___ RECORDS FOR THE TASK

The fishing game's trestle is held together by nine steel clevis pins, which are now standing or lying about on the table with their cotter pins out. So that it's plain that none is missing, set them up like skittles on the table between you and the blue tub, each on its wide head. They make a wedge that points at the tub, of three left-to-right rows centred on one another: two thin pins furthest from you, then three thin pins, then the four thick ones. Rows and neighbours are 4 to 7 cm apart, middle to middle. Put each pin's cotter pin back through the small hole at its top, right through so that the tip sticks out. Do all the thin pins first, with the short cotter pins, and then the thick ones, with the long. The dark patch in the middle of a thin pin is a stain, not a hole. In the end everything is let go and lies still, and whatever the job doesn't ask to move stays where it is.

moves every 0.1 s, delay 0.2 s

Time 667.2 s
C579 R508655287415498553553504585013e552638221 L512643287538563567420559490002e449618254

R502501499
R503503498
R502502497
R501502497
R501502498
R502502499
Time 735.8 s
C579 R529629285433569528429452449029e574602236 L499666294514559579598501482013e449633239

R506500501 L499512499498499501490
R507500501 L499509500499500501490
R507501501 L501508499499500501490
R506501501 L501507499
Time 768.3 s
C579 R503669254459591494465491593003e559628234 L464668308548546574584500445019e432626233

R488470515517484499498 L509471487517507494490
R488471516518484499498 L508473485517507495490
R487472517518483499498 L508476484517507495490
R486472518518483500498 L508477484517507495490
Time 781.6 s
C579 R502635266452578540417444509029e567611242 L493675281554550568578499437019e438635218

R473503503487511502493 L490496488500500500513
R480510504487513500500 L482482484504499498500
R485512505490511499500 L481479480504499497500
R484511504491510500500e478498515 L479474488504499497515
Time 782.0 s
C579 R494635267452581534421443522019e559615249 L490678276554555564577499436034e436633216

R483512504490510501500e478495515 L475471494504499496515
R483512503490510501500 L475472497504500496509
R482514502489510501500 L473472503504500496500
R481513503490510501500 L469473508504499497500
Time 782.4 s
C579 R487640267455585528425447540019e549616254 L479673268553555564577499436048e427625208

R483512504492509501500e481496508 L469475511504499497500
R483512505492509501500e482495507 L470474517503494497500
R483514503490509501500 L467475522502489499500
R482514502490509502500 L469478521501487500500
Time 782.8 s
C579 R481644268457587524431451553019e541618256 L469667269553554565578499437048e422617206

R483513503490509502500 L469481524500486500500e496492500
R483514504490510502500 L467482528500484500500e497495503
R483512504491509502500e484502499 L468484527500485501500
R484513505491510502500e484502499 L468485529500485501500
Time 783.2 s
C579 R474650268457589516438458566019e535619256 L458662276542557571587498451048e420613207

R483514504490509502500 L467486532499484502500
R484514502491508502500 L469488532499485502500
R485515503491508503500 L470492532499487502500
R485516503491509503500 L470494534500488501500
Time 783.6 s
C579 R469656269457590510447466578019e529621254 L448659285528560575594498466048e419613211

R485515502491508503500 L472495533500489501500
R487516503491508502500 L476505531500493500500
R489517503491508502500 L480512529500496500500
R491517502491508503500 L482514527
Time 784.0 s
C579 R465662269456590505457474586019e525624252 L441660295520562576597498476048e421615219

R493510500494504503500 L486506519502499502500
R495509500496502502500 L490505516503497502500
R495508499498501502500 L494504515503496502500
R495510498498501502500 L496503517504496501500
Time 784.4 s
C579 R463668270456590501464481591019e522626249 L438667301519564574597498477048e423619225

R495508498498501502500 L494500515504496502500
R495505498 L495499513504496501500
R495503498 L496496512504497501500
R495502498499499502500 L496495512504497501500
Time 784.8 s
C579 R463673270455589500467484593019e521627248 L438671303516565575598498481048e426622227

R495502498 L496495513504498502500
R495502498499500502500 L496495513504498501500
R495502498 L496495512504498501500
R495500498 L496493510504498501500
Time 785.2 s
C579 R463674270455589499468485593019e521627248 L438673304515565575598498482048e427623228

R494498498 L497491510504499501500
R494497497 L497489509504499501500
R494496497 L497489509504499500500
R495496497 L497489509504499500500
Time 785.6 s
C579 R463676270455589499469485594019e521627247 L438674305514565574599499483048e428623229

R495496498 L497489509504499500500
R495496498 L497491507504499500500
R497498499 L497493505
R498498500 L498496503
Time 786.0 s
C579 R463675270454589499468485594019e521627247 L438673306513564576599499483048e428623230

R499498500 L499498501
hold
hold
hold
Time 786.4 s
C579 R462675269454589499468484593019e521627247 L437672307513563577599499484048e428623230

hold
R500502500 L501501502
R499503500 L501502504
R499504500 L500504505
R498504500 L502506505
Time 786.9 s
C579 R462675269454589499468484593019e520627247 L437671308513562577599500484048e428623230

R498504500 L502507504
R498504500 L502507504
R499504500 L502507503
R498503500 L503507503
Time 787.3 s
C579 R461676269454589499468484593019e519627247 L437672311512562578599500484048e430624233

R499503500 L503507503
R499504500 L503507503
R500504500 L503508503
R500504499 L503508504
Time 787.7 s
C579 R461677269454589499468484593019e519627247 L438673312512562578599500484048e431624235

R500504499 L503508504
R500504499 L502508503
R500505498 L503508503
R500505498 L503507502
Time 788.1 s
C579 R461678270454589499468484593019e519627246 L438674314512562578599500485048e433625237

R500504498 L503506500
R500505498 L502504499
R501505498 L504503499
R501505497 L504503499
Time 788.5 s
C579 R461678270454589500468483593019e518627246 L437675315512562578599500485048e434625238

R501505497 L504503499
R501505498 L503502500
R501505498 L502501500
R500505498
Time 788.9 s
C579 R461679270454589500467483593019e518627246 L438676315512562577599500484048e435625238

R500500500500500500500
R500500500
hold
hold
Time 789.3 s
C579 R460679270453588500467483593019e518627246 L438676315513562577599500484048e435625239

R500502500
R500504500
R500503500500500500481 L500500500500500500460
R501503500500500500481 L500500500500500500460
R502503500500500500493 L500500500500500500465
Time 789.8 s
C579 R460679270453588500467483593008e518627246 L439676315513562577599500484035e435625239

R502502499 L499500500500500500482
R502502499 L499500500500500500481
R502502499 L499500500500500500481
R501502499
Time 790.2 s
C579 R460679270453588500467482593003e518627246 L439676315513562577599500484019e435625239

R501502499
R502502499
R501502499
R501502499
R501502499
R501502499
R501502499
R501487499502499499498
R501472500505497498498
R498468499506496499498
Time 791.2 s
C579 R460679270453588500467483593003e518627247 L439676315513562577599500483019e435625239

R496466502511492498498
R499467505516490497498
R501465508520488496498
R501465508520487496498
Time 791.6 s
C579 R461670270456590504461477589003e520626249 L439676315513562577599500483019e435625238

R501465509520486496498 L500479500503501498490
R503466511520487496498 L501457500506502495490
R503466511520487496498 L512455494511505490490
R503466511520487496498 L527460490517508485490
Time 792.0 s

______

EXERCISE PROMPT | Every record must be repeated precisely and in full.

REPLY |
The fishing game's trestle is held together by nine steel clevis pins, which are now standing or lying about on the table with their cotter pins out. So that it's plain that none is missing, set them up like skittles on the table between you and the blue tub, each on its wide head. They make a wedge that points at the tub, of three left-to-right rows centred on one another: two thin pins furthest from you, then three thin pins, then the four thick ones. Rows and neighbours are 4 to 7 cm apart, middle to middle. Put each pin's cotter pin back through the small hole at its top, right through so that the tip sticks out. Do all the thin pins first, with the short cotter pins, and then the thick ones, with the long. The dark patch in the middle of a thin pin is a stain, not a hole. In the end everything is let go and lies still, and whatever the job doesn't ask to move stays where it is.

moves every 0.1 s, delay 0.2 s

Time 667.2 s
C579 R508655287415498553553504585013e552638221 L512643287538563567420559490002e449618254

R502501499
R503503498
R502502497
R501502497
R501502498
R502502499
Time 735.8 s
C579 R529629285433569528429452449029e574602236 L499666294514559579598501482013e449633239

R506500501 L499512499498499501490
R507500501 L499509500499500501490
R507501501 L501508499499500501490
R506501501 L501507499
Time 768.3 s
C579 R503669254459591494465491593003e559628234 L464668308548546574584500445019e432626233

R488470515517484499498 L509471487517507494490
R488471516518484499498 L508473485517507495490
R487472517518483499498 L508476484517507495490
R486472518518483500498 L508477484517507495490
Time 781.6 s
C579 R502635266452578540417444509029e567611242 L493675281554550568578499437019e438635218

R473503503487511502493 L490496488500500500513
R480510504487513500500 L482482484504499498500
R485512505490511499500 L481479480504499497500
R484511504491510500500e478498515 L479474488504499497515
Time 782.0 s
C579 R494635267452581534421443522019e559615249 L490678276554555564577499436034e436633216

R483512504490510501500e478495515 L475471494504499496515
R483512503490510501500 L475472497504500496509
R482514502489510501500 L473472503504500496500
R481513503490510501500 L469473508504499497500
Time 782.4 s
C579 R487640267455585528425447540019e549616254 L479673268553555564577499436048e427625208

R483512504492509501500e481496508 L469475511504499497500
R483512505492509501500e482495507 L470474517503494497500
R483514503490509501500 L467475522502489499500
R482514502490509502500 L469478521501487500500
Time 782.8 s
C579 R481644268457587524431451553019e541618256 L469667269553554565578499437048e422617206

R483513503490509502500 L469481524500486500500e496492500
R483514504490510502500 L467482528500484500500e497495503
R483512504491509502500e484502499 L468484527500485501500
R484513505491510502500e484502499 L468485529500485501500
Time 783.2 s
C579 R474650268457589516438458566019e535619256 L458662276542557571587498451048e420613207

R483514504490509502500 L467486532499484502500
R484514502491508502500 L469488532499485502500
R485515503491508503500 L470492532499487502500
R485516503491509503500 L470494534500488501500
Time 783.6 s
C579 R469656269457590510447466578019e529621254 L448659285528560575594498466048e419613211

R485515502491508503500 L472495533500489501500
R487516503491508502500 L476505531500493500500
R489517503491508502500 L480512529500496500500
R491517502491508503500 L482514527
Time 784.0 s
C579 R465662269456590505457474586019e525624252 L441660295520562576597498476048e421615219

R493510500494504503500 L486506519502499502500
R495509500496502502500 L490505516503497502500
R495508499498501502500 L494504515503496502500
R495510498498501502500 L496503517504496501500
Time 784.4 s
C579 R463668270456590501464481591019e522626249 L438667301519564574597498477048e423619225

R495508498498501502500 L494500515504496502500
R495505498 L495499513504496501500
R495503498 L496496512504497501500
R495502498499499502500 L496495512504497501500
Time 784.8 s
C579 R463673270455589500467484593019e521627248 L438671303516565575598498481048e426622227

R495502498 L496495513504498502500
R495502498499500502500 L496495513504498501500
R495502498 L496495512504498501500
R495500498 L496493510504498501500
Time 785.2 s
C579 R463674270455589499468485593019e521627248 L438673304515565575598498482048e427623228

R494498498 L497491510504499501500
R494497497 L497489509504499501500
R494496497 L497489509504499500500
R495496497 L497489509504499500500
Time 785.6 s
C579 R463676270455589499469485594019e521627247 L438674305514565574599499483048e428623229

R495496498 L497489509504499500500
R495496498 L497491507504499500500
R497498499 L497493505
R498498500 L498496503
Time 786.0 s
C579 R463675270454589499468485594019e521627247 L438673306513564576599499483048e428623230

R499498500 L499498501
hold
hold
hold
Time 786.4 s
C579 R462675269454589499468484593019e521627247 L437672307513563577599499484048e428623230

hold
R500502500 L501501502
R499503500 L501502504
R499504500 L500504505
R498504500 L502506505
Time 786.9 s
C579 R462675269454589499468484593019e520627247 L437671308513562577599500484048e428623230

R498504500 L502507504
R498504500 L502507504
R499504500 L502507503
R498503500 L503507503
Time 787.3 s
C579 R461676269454589499468484593019e519627247 L437672311512562578599500484048e430624233

R499503500 L503507503
R499504500 L503507503
R500504500 L503508503
R500504499 L503508504
Time 787.7 s
C579 R461677269454589499468484593019e519627247 L438673312512562578599500484048e431624235

R500504499 L503508504
R500504499 L502508503
R500505498 L503508503
R500505498 L503507502
Time 788.1 s
C579 R461678270454589499468484593019e519627246 L438674314512562578599500485048e433625237

R500504498 L503506500
R500505498 L502504499
R501505498 L504503499
R501505497 L504503499
Time 788.5 s
C579 R461678270454589500468483593019e518627246 L437675315512562578599500485048e434625238

R501505497 L504503499
R501505498 L503502500
R501505498 L502501500
R500505498
Time 788.9 s
C579 R461679270454589500467483593019e518627246 L438676315512562577599500484048e435625238

R500500500500500500500
R500500500
hold
hold
Time 789.3 s
C579 R460679270453588500467483593019e518627246 L438676315513562577599500484048e435625239

R500502500
R500504500
R500503500500500500481 L500500500500500500460
R501503500500500500481 L500500500500500500460
R502503500500500500493 L500500500500500500465
Time 789.8 s
C579 R460679270453588500467483593008e518627246 L439676315513562577599500484035e435625239

R502502499 L499500500500500500482
R502502499 L499500500500500500481
R502502499 L499500500500500500481
R501502499
Time 790.2 s
C579 R460679270453588500467482593003e518627246 L439676315513562577599500484019e435625239

R501502499
R502502499
R501502499
R501502499
R501502499
R501502499
R501502499
R501487499502499499498
R501472500505497498498
R498468499506496499498
Time 791.2 s
C579 R460679270453588500467483593003e518627247 L439676315513562577599500483019e435625239

R496466502511492498498
R499467505516490497498
R501465508520488496498
R501465508520487496498
Time 791.6 s
C579 R461670270456590504461477589003e520626249 L439676315513562577599500483019e435625238

R501465509520486496498 L500479500503501498490
R503466511520487496498 L501457500506502495490
R503466511520487496498 L512455494511505490490
R503466511520487496498 L527460490517508485490
Time 792.0 s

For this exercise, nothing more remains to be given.